Ismail Muhammad, Rasheed Maria, Mahata Chandreswar, Kang Myounggon, Kim Sungjun
Division of Electronics and Electrical Engineering, Dongguk University, Seoul, 04620, Republic of Korea.
Department of Electronics Engineering, Korea National University of Transportation, Chungju- si, 27469, Republic of Korea.
Nano Converg. 2023 Jul 10;10(1):33. doi: 10.1186/s40580-023-00380-8.
Memristors, owing to their uncomplicated structure and resemblance to biological synapses, are predicted to see increased usage in the domain of artificial intelligence. Additionally, to augment the capacity for multilayer data storage in high-density memory applications, meticulous regulation of quantized conduction with an extremely low transition energy is required. In this work, an a-HfSiO-based memristor was grown through atomic layer deposition (ALD) and investigated for its electrical and biological properties for use in multilevel switching memory and neuromorphic computing systems. The crystal structure and chemical distribution of the HfSiOx/TaN layers were analyzed using X-ray diffraction (XRD) and X-ray photoelectron spectroscopy (XPS), respectively. The Pt/a-HfSiO/TaN memristor was confirmed by transmission electron microscopy (TEM) and showed analog bipolar switching behavior with high endurance stability (1000 cycles), long data retention performance (10 s), and uniform voltage distribution. Its multilevel capability was demonstrated by restricting current compliance (CC) and stopping the reset voltage. The memristor exhibited synaptic properties, such as short-term plasticity, excitatory postsynaptic current (EPSC), spiking-rate-dependent plasticity (SRDP), post-tetanic potentiation (PTP), and paired-pulse facilitation (PPF). Furthermore, it demonstrated 94.6% pattern accuracy in neural network simulations. Thus, a-HfSiO-based memristors have great potential for use in multilevel memory and neuromorphic computing systems.
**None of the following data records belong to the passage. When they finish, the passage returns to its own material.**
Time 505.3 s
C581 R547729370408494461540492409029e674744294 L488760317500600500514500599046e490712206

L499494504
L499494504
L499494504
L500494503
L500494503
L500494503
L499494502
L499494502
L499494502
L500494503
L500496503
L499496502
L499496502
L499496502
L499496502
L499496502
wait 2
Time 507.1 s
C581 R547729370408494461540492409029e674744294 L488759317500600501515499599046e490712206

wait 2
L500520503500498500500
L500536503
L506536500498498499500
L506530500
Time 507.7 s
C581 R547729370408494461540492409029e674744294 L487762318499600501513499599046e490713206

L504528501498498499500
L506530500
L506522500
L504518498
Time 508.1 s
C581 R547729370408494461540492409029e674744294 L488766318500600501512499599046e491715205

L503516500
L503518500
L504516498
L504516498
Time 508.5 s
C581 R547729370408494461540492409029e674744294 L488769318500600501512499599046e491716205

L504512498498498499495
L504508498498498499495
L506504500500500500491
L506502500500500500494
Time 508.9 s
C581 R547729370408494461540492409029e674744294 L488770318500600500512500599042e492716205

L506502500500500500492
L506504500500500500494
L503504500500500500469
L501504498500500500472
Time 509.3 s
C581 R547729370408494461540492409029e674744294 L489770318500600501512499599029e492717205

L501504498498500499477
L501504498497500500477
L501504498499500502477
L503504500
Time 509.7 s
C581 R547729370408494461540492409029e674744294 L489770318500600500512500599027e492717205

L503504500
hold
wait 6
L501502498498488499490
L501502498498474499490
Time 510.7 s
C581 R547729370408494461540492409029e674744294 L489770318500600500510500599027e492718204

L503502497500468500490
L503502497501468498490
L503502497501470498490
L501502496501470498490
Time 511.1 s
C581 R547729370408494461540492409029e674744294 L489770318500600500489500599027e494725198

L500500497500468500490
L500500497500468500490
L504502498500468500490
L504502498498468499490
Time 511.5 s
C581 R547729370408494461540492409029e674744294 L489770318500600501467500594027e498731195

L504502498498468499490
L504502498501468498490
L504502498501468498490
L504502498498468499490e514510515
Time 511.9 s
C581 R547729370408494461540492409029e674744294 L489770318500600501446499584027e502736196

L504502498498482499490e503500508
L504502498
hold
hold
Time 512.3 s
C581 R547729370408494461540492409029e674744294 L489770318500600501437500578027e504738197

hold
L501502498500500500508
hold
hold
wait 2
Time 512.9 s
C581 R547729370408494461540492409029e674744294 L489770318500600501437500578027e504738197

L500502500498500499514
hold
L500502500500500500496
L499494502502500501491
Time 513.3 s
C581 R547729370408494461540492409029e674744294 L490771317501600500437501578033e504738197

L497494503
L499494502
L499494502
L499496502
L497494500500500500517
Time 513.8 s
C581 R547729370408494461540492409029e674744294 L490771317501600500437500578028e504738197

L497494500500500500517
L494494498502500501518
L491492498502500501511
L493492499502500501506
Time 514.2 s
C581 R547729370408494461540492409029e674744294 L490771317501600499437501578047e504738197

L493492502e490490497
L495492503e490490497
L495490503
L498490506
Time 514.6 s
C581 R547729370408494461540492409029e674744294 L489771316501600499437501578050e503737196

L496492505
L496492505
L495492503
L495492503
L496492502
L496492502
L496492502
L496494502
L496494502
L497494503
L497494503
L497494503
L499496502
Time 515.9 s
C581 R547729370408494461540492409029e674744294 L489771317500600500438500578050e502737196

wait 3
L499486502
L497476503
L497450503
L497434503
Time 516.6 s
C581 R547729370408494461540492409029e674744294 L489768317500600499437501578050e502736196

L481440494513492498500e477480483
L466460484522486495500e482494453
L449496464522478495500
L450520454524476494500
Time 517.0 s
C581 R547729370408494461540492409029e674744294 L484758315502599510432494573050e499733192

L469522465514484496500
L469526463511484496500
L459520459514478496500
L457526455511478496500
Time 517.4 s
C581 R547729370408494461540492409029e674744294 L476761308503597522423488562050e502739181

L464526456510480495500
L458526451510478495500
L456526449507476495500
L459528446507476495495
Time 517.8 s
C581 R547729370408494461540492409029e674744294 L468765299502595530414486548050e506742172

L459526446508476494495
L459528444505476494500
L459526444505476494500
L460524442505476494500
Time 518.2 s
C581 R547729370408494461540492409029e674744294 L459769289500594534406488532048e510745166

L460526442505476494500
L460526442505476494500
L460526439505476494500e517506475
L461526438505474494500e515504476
忆阻器因其结构简单且与生物突触相似,预计在人工智能领域的应用将会增加。此外,为了增强高密度存储器应用中的多层数据存储能力,需要对具有极低转变能量的量化传导进行精确调控。在这项工作中,通过原子层沉积(ALD)生长了一种基于非晶态HfSiO的忆阻器,并对其用于多级开关存储器和神经形态计算系统的电学和生物学特性进行了研究。分别使用X射线衍射(XRD)和X射线光电子能谱(XPS)分析了HfSiOx/TaN层的晶体结构和化学分布。通过透射电子显微镜(TEM)确认了Pt/非晶态HfSiO/TaN忆阻器,其显示出具有高耐久性稳定性(1000个循环)、长数据保持性能(10秒)和均匀电压分布的模拟双极开关行为。通过限制电流依从性(CC)和停止复位电压,证明了其多级能力。该忆阻器表现出突触特性,如短期可塑性、兴奋性突触后电流(EPSC)、脉冲发放率依赖性可塑性(SRDP)、强直后增强(PTP)和双脉冲易化(PPF)。此外,在神经网络模拟中它展示了94.6%的模式准确率。因此,基于非晶态HfSiO的忆阻器在多级存储器和神经形态计算系统中具有巨大的应用潜力。